Happy Feet

The last non-Pixar film to win the Oscar for Best Animated Feature, Happy Feet seduced audiences with its perky title and the story of Mumble the penguin, born to a tribe of great singers but whose only gift was for dancing (choreography provided by tap master Savion Glover). That sounds like your basic ugly-duckling fable, meant to cheer special-ed kids and their parents — a story similar to Babe, the heroic-pig saga produced by Happy Feet director George Miller.

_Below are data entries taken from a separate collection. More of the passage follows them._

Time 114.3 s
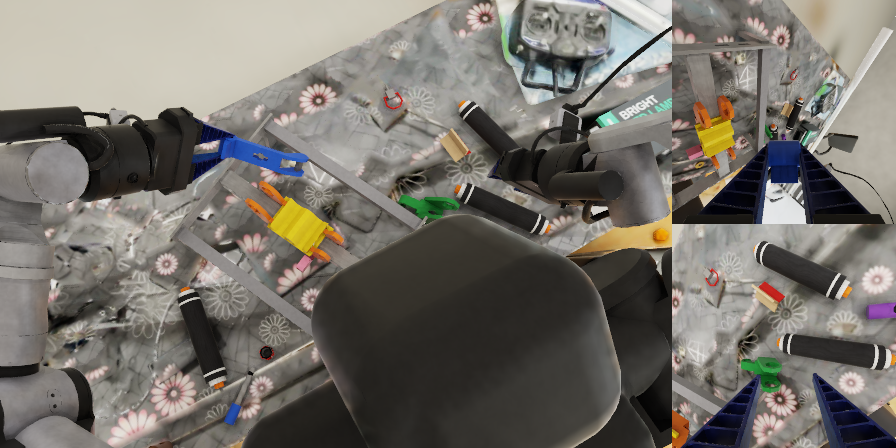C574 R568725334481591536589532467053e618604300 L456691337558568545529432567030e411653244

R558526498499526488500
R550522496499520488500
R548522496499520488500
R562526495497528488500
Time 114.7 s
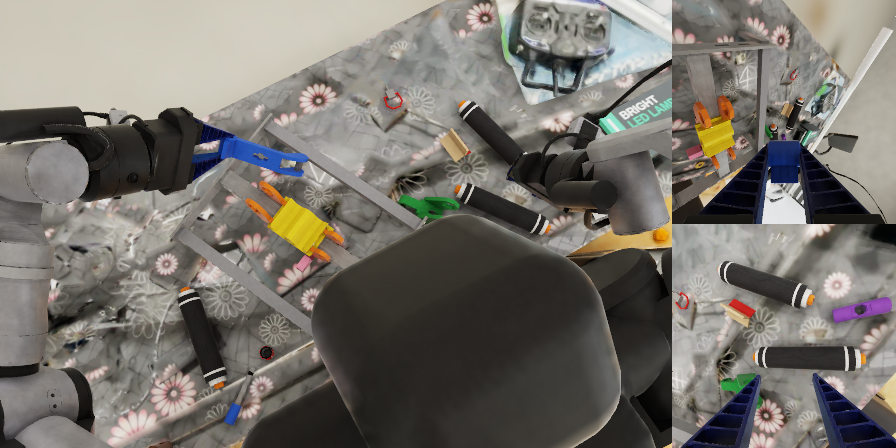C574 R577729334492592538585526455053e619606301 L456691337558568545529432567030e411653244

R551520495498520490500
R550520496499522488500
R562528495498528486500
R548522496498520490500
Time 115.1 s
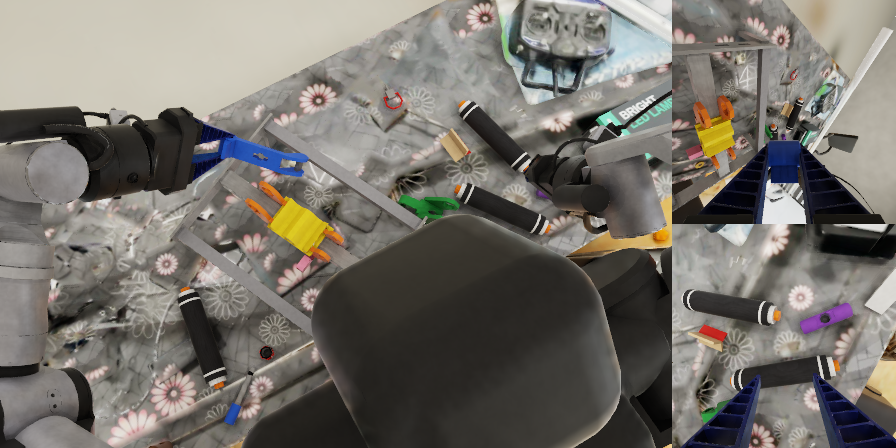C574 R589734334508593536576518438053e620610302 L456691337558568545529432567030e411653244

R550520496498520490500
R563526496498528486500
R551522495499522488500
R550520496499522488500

But Miller, the Australian physician and lecturer whose Mad Max trilogy imagined a postnuclear wasteland populated by feral biker gangs, and whose Babe: Pig in the City dropped its porcine star into urban depths, had darker dreams to relate.
As Mumble is separated from his tribe and wanders Antarctica with his own ragtag gang, he is buffeted by blizzards and threatened by rampaging “aliens” (the enemy is us) whose crimes against the climate are shrinking his world. (Happy Feet is film noir emotionally, film blanc visually.) Another penguin, Lovelace, is strangled by the six-pack ring carrier he wears as a “sacred talisman.” These political points made the film a favorite scourge of right-wing commentators. But moviegoers didn’t care. They took to an animated version of the basic Miller theme — the outsider who enters a community and becomes, in the director’s phrase, “an angel of change” — and danced out of any theater playing Happy Feet. A sequel is due in November.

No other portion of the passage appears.